- Born: 14 January 1786 London, England
- Died: 20 May 1838 (aged 52) London, England
- Allegiance: Great Britain United Kingdom
- Branch: Royal Navy
- Service years: 1797–1838
- Rank: Captain
- Conflicts: War of the Third Coalition; War of the Fifth Coalition Walcheren Campaign; ;

= John Strutt Peyton =

English naval officer (1786–1838)

Sir John Strutt Peyton, (1786–1838) was a captain in the Royal Navy.

== Lineage ==
John Strutt Peyton, born in London on 14 January 1786, was the son of William Peyton of the Navy Office, grandson of Admiral Joseph Peyton, and great-grandson of Commodore Edward Peyton. His father's three brothers, too, were all in the navy; one of them, John, who died a rear-admiral in 1809, was captain of the Defence in the Battle of the Nile. His grandmother was a daughter of Commander John Strutt; his mother was the daughter of Commander Jacob Lobb, who died in command of the Kingfisher sloop on the American station in 1773, and was sister of Captain William Granville Lobb, afterwards a commissioner of the navy.

== Career ==
Peyton went first to sea in October 1797, on board the Hector, off Cadiz; was then for three years in the Emerald in the Mediterranean, and in January 1801 was appointed to the San Josef, Nelson's flagship in the Channel. With Nelson he was moved to the St. George, in which he was in the Baltic and afterwards off Cadiz and in the West Indies, for part of the time under the command of his uncle, Captain Lobb. During 1802–3 he served, in quick succession, in several frigates in the Channel or in the North Sea, and in August 1803 was sent out to the Victory, carrying Nelson's flag off Toulon.
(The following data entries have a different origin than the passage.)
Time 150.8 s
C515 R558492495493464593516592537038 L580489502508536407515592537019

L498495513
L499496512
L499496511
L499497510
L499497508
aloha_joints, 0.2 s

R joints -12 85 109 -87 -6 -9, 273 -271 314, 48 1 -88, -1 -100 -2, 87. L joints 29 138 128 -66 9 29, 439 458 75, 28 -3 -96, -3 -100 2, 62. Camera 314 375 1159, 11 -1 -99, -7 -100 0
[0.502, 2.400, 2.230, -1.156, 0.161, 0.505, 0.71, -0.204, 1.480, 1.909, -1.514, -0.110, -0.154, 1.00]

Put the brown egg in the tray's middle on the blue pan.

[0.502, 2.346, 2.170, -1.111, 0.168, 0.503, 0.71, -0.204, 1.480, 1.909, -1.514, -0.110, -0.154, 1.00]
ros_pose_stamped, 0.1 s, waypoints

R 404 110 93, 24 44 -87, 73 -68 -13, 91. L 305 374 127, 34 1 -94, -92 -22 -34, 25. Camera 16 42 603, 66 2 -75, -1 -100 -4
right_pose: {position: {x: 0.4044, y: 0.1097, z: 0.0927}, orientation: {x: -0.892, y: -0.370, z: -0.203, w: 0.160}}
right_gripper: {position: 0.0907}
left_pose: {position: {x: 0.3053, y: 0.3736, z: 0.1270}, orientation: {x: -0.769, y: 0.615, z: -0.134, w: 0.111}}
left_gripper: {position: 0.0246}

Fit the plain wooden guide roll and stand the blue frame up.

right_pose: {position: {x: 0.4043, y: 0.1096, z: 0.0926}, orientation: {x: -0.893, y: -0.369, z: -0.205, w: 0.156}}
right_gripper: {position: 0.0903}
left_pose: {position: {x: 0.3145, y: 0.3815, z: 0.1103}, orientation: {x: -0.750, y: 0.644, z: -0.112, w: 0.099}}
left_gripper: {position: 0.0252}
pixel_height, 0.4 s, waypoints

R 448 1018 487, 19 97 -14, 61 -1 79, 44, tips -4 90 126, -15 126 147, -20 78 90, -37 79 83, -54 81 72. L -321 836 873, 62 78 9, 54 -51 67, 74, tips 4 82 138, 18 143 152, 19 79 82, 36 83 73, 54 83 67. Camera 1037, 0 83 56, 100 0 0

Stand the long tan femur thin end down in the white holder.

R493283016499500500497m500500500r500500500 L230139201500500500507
In March 1805 he was appointed acting-lieutenant of the Canópus, from which he was moved in May to the Ambuscade frigate with Captain William Durban, employed during the next two years in the Adriatic. Peyton's commission as lieutenant was dated 7 October 1805. In July 1807, having been sent to destroy a vessel which ran herself ashore near Ortona, he was wounded in the right elbow by a musket-bullet; the arm had to be amputated, and he was invalided.

On 1 December 1807 he was promoted to the rank of commander, and from June 1809 to February 1811 he commanded the Ephira brig in the North Sea, in the Walcheren expedition, and afterwards off Cadiz. He was then appointed to the Weazel in the Archipelago; and on 26 September 1811 was posted to the Minstrel of 20 guns, in which, and afterwards in the Thames, he was employed on the coast of Valencia and Catalonia till near the end of the war, during which time he was repeatedly engaged with the enemies' batteries and privateers, and received the thanks of Sir Edward Pellew, the commander-in-chief. In September 1813 the Thames returned to England and was paid off. On 25 January 1836 he was nominated a KCH, and in June 1836 was appointed to the Madagascar of 46 guns, in which he went out to the West Indies.

== Personal and death ==
He married, in 1814, a daughter of Lieutenant Woodyear, Royal Navy, of St. Kitts. They had three daughters and two sons, the elder of whom, Lumley Woodyear, died a retired commander in 1885.

In the spring of 1838 Peyton was compelled to invalid. John Strutt Peyton died in London on 20 May.

== Sources ==

- James, William (1902). The Naval History of Great Britain. New ed. Vol. 5. London: Macmillan and Co., Ltd. pp. 346–349.
- Laughton, J. K.; Lambert, Andrew (2004). "Peyton, Sir John Strutt (1786–1838), naval officer". Oxford Dictionary of National Biography. Oxford University Press. Retrieved 11 September 2022.
- Marshall, John (1828). "Peyton, John Strutt". Royal Naval Biography. Supplement, Part 2. London: Longman, Rees, Orme, Brown and Green. pp. 438–444.